Was beim Umwandeln übernommen wird, und was nicht
Ehrlichkeit gehört dazu: Eine Umwandlung im Browser ist kein vollständiger Layout-Nachbau. Da ODT und DOCX unterschiedliche XML-Strukturen verwenden, wird der Textinhalt samt Grundformatierung zuverlässig übertragen, einige aufwendige Layout-Elemente jedoch nicht 1:1.
| Wird übernommen | Wird nicht 1:1 übertragen |
|---|---|
| Vollständiger Textinhalt | Exakte Seitenränder |
| Absätze und Überschriften-Ebenen | Eingebettete Bilder |
| Listen und Aufzählungen | Schriftarten und Farben |
| Tabellen mit Zellen | Kopf- und Fußzeilen |
| Fett, kursiv, unterstrichen | Spaltenlayout und Fußnoten |
Für die meisten Alltagsfälle, etwa Briefe, Berichte, Notizen oder Textentwürfe, reicht das vollkommen aus: Sie erhalten eine sauber lesbare, in Word direkt bearbeitbare DOCX-Datei mit dem kompletten Inhalt. Geht es um ein layoutkritisches Dokument mit vielen Bildern und feinem Satz, öffnen Sie das ODT besser direkt in einem aktuellen Word und speichern es dort als DOCX. Tipps für ein möglichst sauberes Ergebnis finden Sie im Ratgeber ODT in DOCX ohne Formatierungsverlust.
Warum lokal im Browser sicherer ist
Viele Online-Konverter laden Ihre Datei auf einen fremden Server, wandeln sie dort um und schicken das Ergebnis zurück. Aus Datenschutzsicht ist das heikel, denn Sie geben Ihr Dokument aus der Hand und wissen nicht, wie lange und wo es gespeichert wird. Gerade bei Verträgen, Bewerbungen oder vertraulichen Texten ist das ein echtes Risiko.
Unser Konverter geht den anderen Weg. Die gesamte Umwandlung läuft lokal im Browser auf Ihrem Gerät. Es gibt keinen Upload, keinen Server, kein Konto und keine Speicherung Ihrer Datei. Das Tool ist kostenlos und ohne Limit nutzbar, Sie können also beliebig viele Dateien hintereinander umwandeln. So bleibt die volle Kontrolle über Ihre Daten bei Ihnen, ganz im Sinne der DSGVO.
Wenn Sie eine ODT-Datei in Word brauchen, probieren Sie es direkt aus: zum ODT-zu-Word-Konverter.
Häufige Fragen
Was ist der Unterschied zwischen ODT und DOCX?
ODT ist das offene OpenDocument-Format von LibreOffice und OpenOffice, DOCX das Standardformat von Microsoft Word.
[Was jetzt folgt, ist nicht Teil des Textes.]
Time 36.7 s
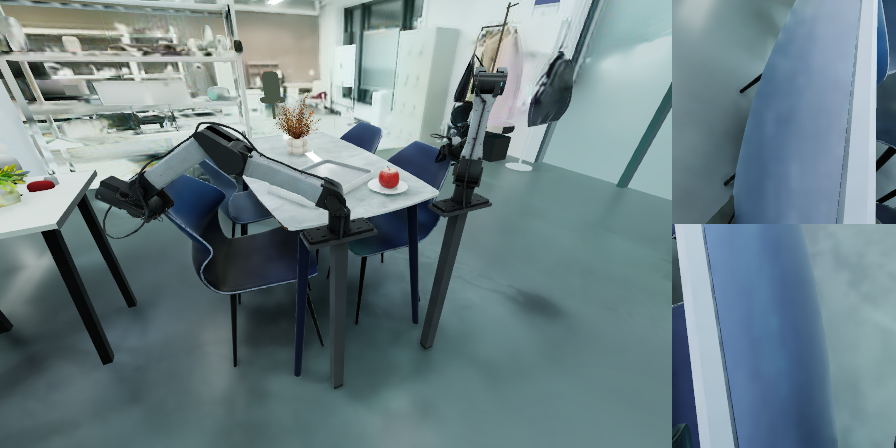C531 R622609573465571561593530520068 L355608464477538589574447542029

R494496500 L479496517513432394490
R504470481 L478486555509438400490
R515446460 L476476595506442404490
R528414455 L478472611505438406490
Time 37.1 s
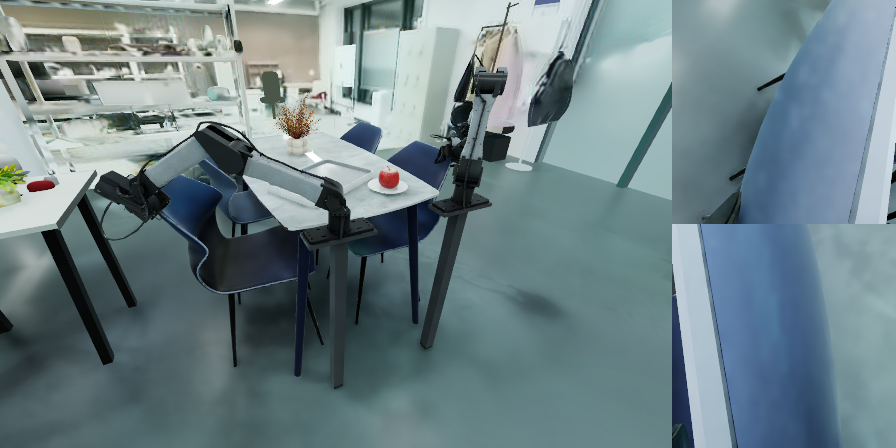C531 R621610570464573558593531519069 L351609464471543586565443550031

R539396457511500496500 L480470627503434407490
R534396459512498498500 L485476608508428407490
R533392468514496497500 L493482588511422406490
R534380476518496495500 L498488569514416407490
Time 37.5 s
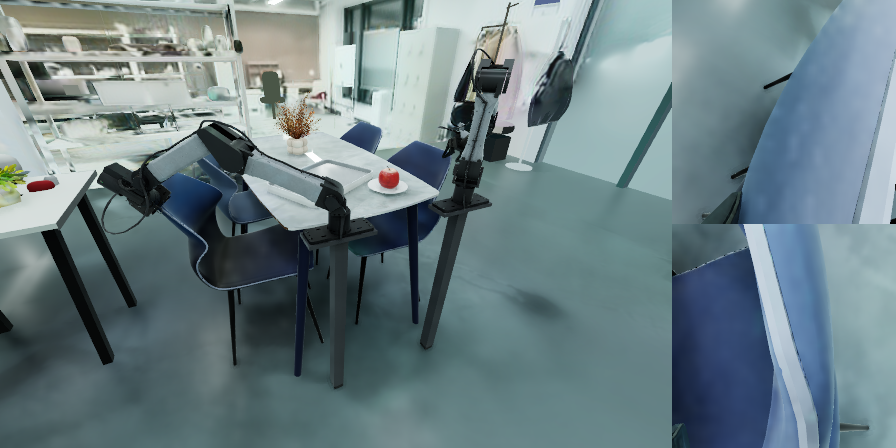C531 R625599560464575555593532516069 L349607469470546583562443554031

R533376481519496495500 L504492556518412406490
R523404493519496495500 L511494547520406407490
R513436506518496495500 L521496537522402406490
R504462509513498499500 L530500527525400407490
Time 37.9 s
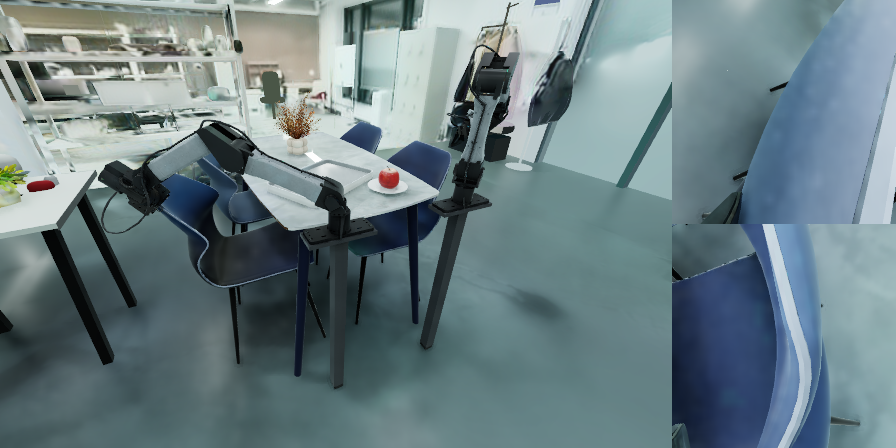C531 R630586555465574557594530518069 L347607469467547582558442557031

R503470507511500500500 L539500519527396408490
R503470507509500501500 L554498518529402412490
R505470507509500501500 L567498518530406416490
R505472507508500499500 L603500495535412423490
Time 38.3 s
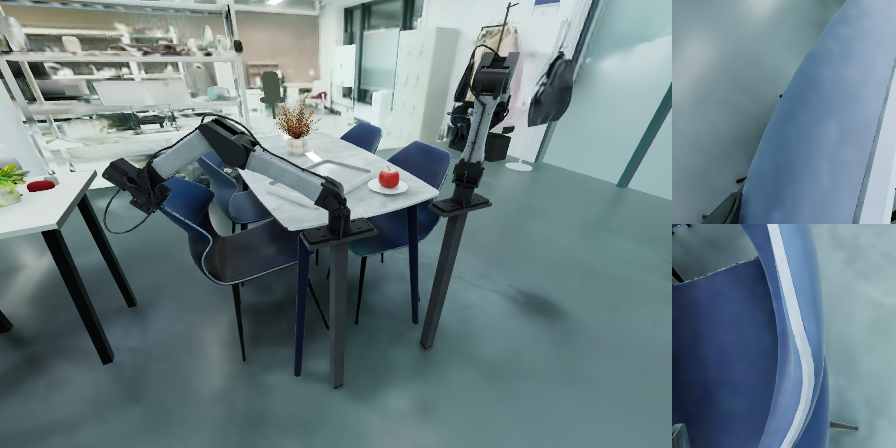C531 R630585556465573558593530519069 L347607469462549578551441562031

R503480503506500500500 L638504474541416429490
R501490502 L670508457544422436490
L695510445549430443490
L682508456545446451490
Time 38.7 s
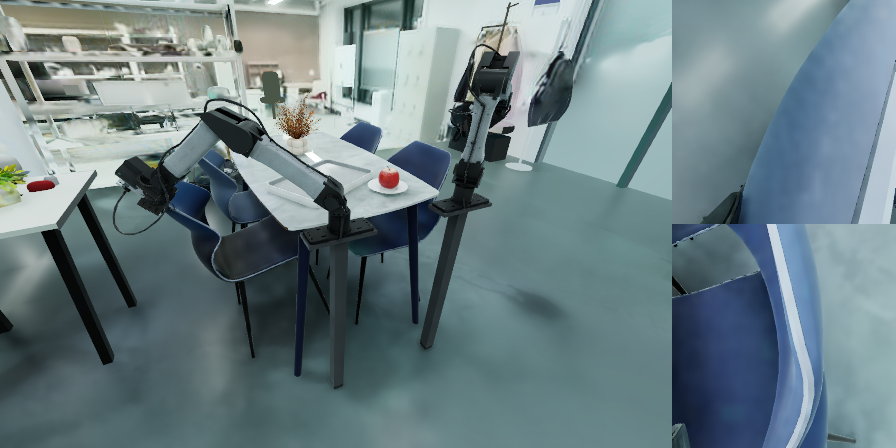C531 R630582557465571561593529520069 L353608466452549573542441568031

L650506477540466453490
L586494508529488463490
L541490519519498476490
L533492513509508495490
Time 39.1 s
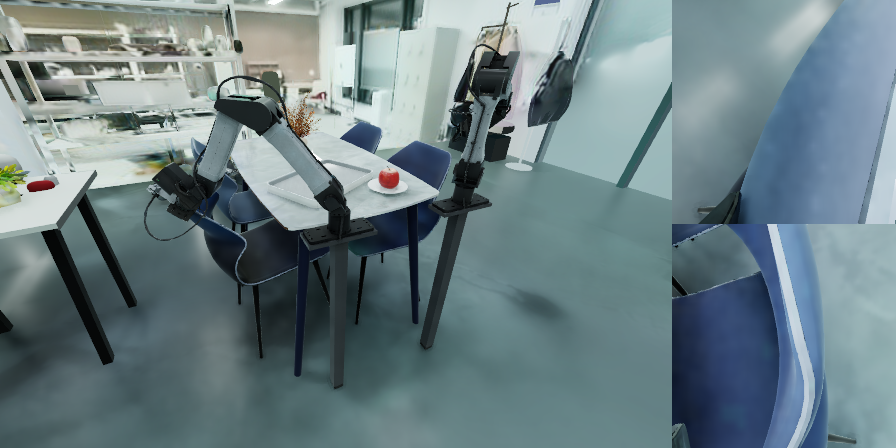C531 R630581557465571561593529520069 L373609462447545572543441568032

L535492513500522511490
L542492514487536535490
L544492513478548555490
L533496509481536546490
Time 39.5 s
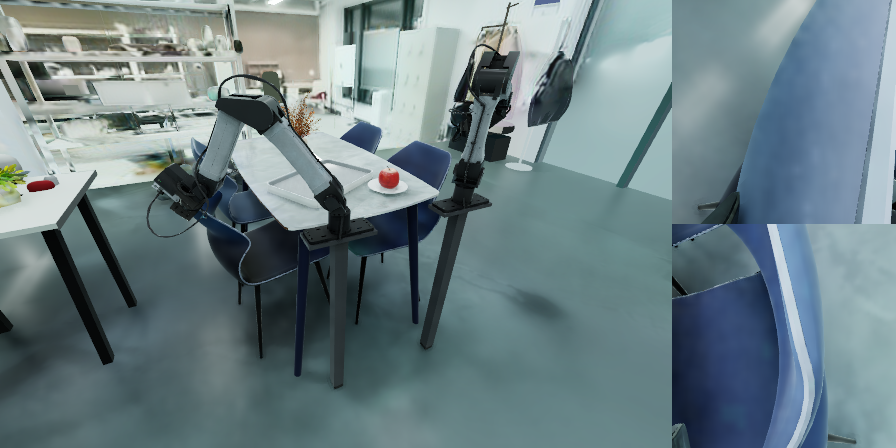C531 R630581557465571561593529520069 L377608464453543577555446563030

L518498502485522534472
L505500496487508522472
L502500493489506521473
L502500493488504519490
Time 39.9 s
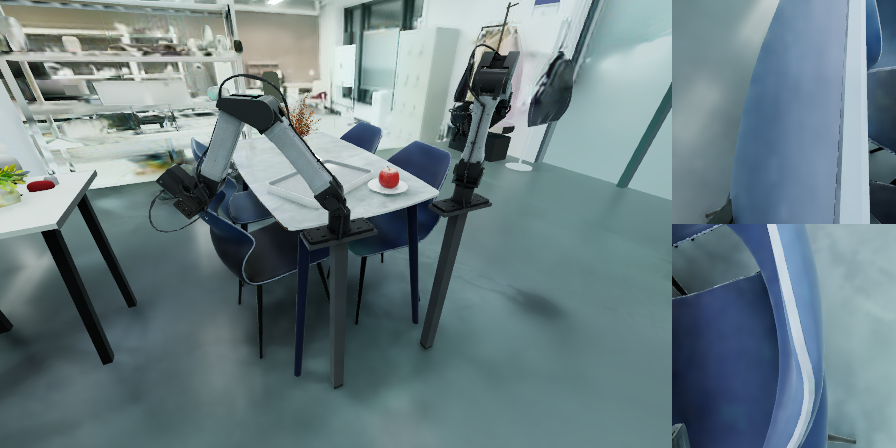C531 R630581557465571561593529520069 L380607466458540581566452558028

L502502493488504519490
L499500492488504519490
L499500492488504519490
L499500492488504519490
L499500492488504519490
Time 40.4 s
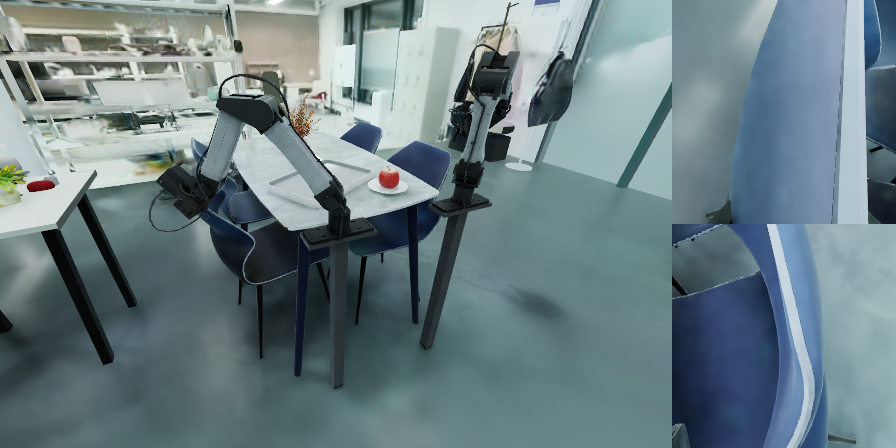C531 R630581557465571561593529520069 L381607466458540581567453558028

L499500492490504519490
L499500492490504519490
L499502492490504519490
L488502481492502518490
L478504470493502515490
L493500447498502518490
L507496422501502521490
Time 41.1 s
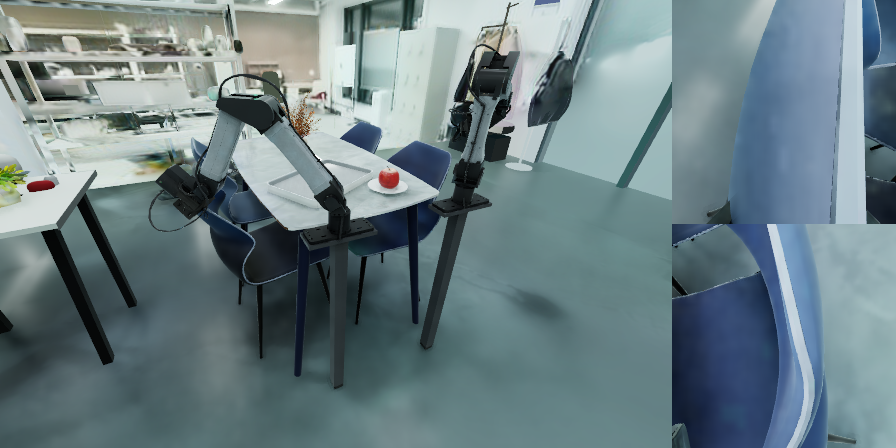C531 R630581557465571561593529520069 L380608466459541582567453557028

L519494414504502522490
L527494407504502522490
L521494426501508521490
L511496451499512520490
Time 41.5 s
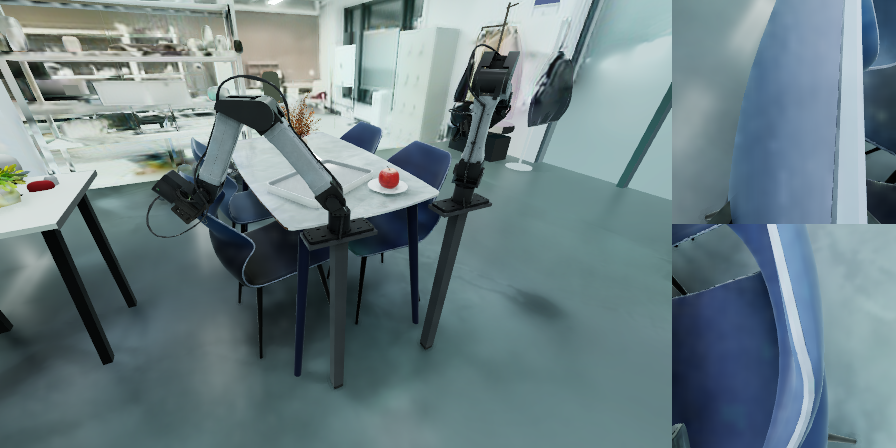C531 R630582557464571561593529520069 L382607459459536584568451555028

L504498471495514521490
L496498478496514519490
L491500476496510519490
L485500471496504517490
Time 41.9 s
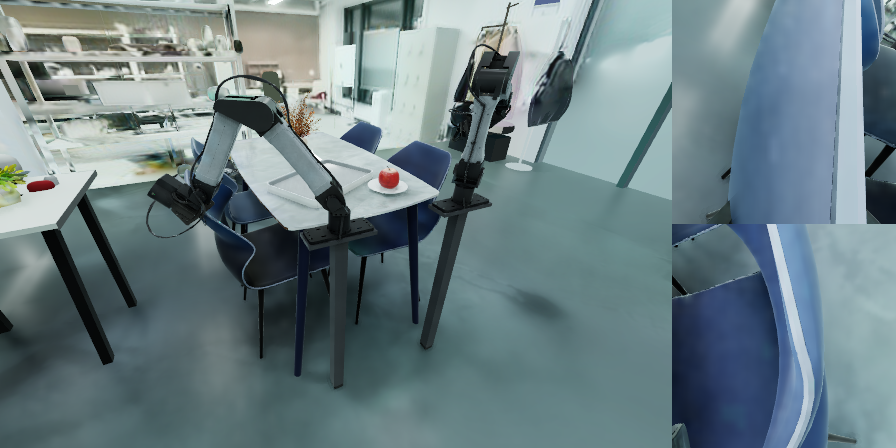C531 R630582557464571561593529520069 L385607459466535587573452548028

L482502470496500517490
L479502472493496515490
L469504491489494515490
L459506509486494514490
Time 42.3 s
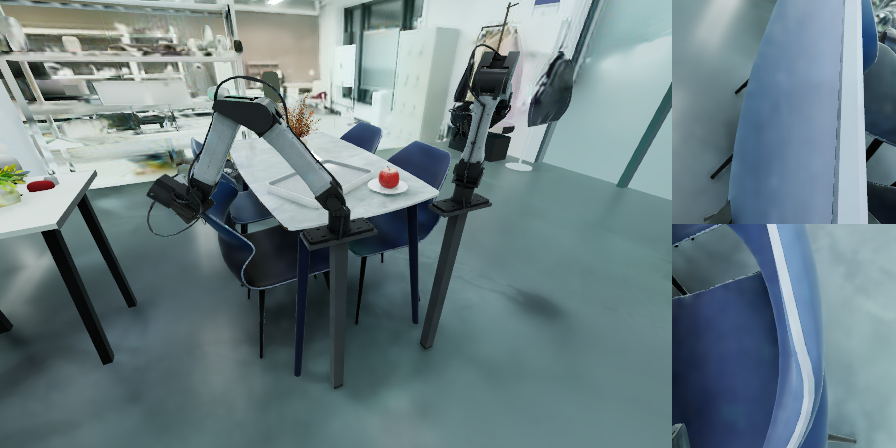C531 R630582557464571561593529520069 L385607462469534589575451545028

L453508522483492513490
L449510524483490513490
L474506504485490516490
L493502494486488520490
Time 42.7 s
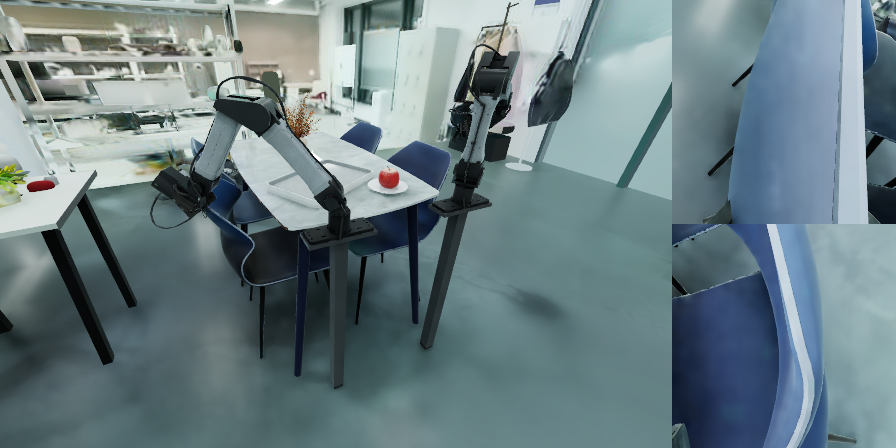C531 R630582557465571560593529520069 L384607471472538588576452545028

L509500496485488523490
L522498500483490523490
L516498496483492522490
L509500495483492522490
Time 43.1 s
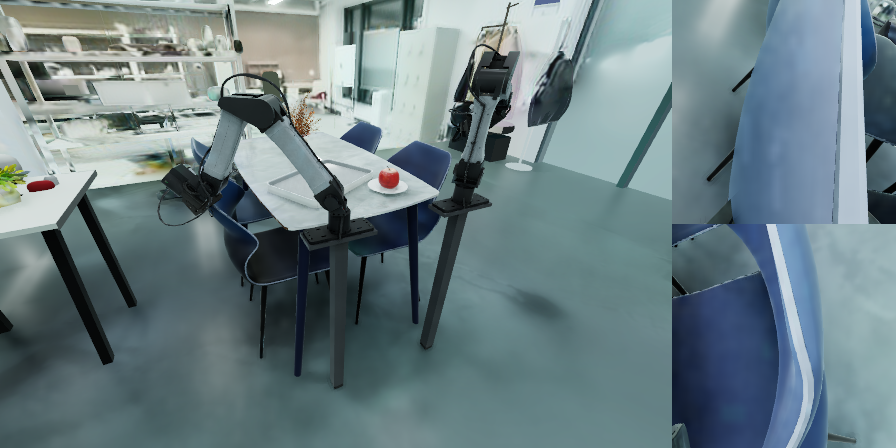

Beide speichern Text und Formatierung als ZIP-Archiv mit XML, nutzen aber unterschiedliche Strukturen. Inhaltlich sind sie sehr ähnlich, technisch nicht identisch.
Was ist besser, ODT oder DOCX?
Keines ist grundsätzlich besser. ODT ist ein offener, herstellerunabhängiger ISO-Standard und ideal zum Archivieren. DOCX ist im Berufsalltag verbreiteter und wird von fast jedem Programm gelesen. Entscheidend ist, womit der Empfänger arbeitet.
Kann Word ODT-Dateien öffnen?
Aktuelle Word-Versionen öffnen und speichern ODT direkt. Ältere Versionen oder strenge Vorgaben verlangen aber oft DOCX. In dem Fall wandeln Sie die ODT-Datei vorher um.
Verliere ich beim Wechsel von ODT zu DOCX Inhalte?
Textinhalt, Überschriften, Listen, Tabellen und die Grundauszeichnung bleiben erhalten. Seitenränder, eingebettete Bilder, Schriftarten, Kopf- und Fußzeilen oder Fußnoten werden nicht immer 1:1 übertragen. Für Texte im Alltag ist das Ergebnis voll nutzbar.
Werden meine Dateien beim Umwandeln hochgeladen?
Bei odt-docx.de nicht. Die Umwandlung läuft zu 100 Prozent lokal im Browser. Ihre Datei verlässt das Gerät nicht, es gibt keinen Server-Upload, kein Konto, kein Limit und keine Speicherung.